I suggest if you are interested you look for colorimetry theory to get familiar with the subject.

Correct answer by Hugues on April 27, 2021

Adobe actually describes extremely well their white balancing process in the Digital Negative (DNG) Specification, specifically in Chapter 6 Mapping Camera Color Space to CIE XYZ Space.

The process is not super trivial but the core principle is to compute a matrix converting from Camera Space, i.e. space the captured image is upon capture, to CIE XYZ tristimulus values under D50 illuminant for a given set of white balance chromaticity coordinates xy.

With the chromaticity coordinates, it is possible to compute the corresponding correlated colour temperature (CCT), i.e. colour temperature and D_uv, using Robertson (1968) method.

Once the CCT is computed, the matrix from Camera Space to CIE XYZ is obtained via linear interpolation of the ColorMatrix1 and ColorMatrix2 matrices that Adobe (or other vendors following the DNG specification) provide for the camera, and typically embedded in a DCP profile, or EXIF/XMP metadata. The two matrices are commonly given for tungsten-like light source, e.g. Illuminant A (CCT ~= 2856K) and daylight-like, e.g. D65 (CCT ~=6505K) and transform from CIE XYZ to camera space.

There are more details in the specification, but this is really the core of the algorithm.

We have a full Python implementation in colour-hdri in the colour_hdri.models.dng module. An example would be like that:

M_color_matrix_1 = np.array(
    [[0.5309, -0.0229, -0.0336],
     [-0.6241, 1.3265, 0.3337],
     [-0.0817, 0.1215, 0.6664]])
M_color_matrix_2 = np.array(
    [[0.4716, 0.0603, -0.0830],
     [-0.7798, 1.5474, 0.2480],
     [-0.1496, 0.1937, 0.6651]])
M_camera_calibration_1 = np.identity(3)
M_camera_calibration_2 = np.identity(3)
analog_balance = np.ones(3)
XYZ_to_camera_space_matrix(  # doctest: +ELLIPSIS
    np.array([0.34510414, 0.35162252]),
    2850,
    6500,
    M_color_matrix_1,
    M_color_matrix_2,
    M_camera_calibration_1,
    M_camera_calibration_2,
    analog_balance)

array([[ 0.4854908...,  0.0408106..., -0.0714282...],
        [-0.7433278...,  1.4956549...,  0.2680749...],
        [-0.1336946...,  0.1767874...,  0.6654045...]])

Answered by Kel Solaar on April 27, 2021

After some more research I think I have an answer to my question. I'm saying the other answers are wrong, they sound very informed, but this is just what I've found about how the sliders of color temperature work, though not necessarily how cameras work or auto-WB or LR/ACR's algorithm for interpreting metadata.

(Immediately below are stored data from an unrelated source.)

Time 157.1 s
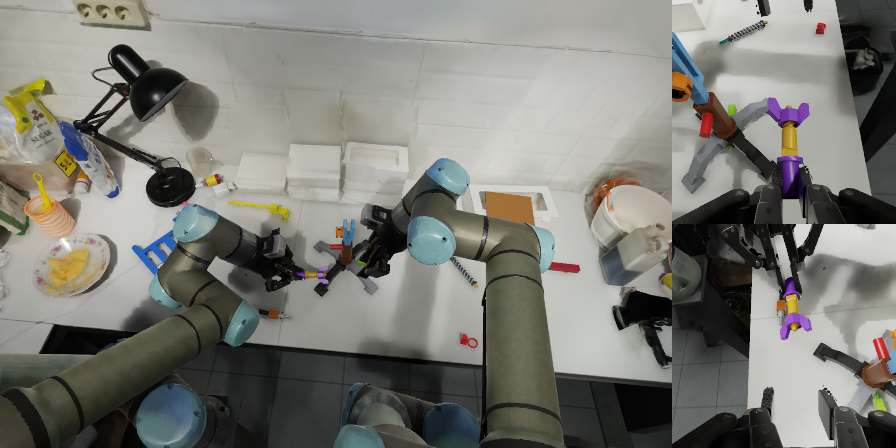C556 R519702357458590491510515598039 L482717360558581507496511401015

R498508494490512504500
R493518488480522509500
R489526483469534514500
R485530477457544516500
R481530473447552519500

I watched a YouTube video about how to adjust the temperature and tint in Photoshop without going into ACR and what the instructor recommended was to go into LAB mode and open up the curves and in the A and B channel, scoot the top and bottom node in until they are touching the spike in the histogram. If you want to add more or less temperature or tint, adjust one of the nodes so that it is asymmetric, so that it is a little more to the left or right of the center than the other. I would say this method is more finicky than LR or ACR, as anyone whose messed with the LAB curves could guess, but it just goes to show that that's probably what's going on under the hood.

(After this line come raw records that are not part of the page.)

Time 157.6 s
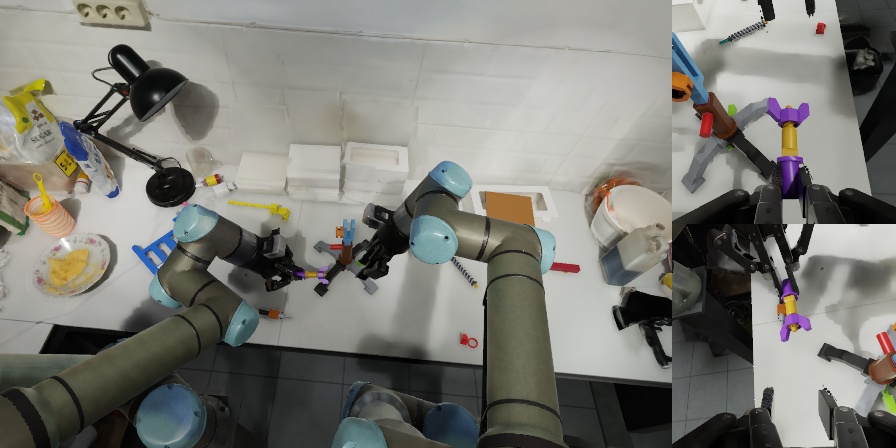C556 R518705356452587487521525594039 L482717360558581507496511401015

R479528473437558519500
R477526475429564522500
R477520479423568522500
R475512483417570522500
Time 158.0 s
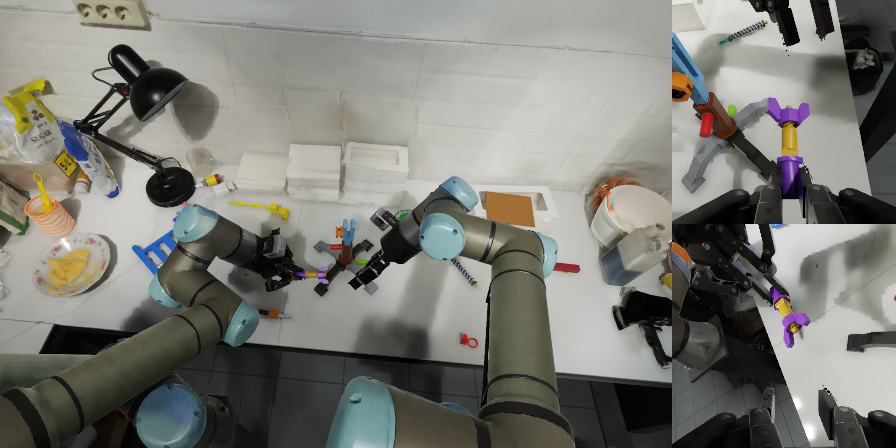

I deduced from this that while XYZ and LAB and matrixes must all be in play when picking colors, the LAB slider's job is only to create the opposite color of the color cast in order to cancel it out, and that can be done with simple LAB mixing.

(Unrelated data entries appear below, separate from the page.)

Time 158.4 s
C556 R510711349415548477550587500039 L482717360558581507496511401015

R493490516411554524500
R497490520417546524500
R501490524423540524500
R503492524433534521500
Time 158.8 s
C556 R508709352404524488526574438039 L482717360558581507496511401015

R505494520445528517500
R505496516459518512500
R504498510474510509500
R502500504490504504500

LAB primaries are a good choice not only because the LAB color space is big enough to fit all the other color spaces, but also because it makes white balancing really simple for beginners. Anything on the warm end of the Kelvin scale can be canceled out with blue and green, which both slide to the left. Colors on the cool end of the Kelvin scale can be canceled out with yellow and magenta, which are both to the right. Nice and easy for the end user.